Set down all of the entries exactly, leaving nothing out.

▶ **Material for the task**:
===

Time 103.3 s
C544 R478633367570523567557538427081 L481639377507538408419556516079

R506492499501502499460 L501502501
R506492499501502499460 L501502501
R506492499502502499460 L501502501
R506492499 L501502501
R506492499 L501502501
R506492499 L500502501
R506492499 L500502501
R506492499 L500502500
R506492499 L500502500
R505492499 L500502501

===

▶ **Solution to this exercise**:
Time 103.3 s
C544 R478633367570523567557538427081 L481639377507538408419556516079

R506492499501502499460 L501502501
R506492499501502499460 L501502501
R506492499502502499460 L501502501
R506492499 L501502501
R506492499 L501502501
R506492499 L500502501
R506492499 L500502501
R506492499 L500502500
R506492499 L500502500
R505492499 L500502501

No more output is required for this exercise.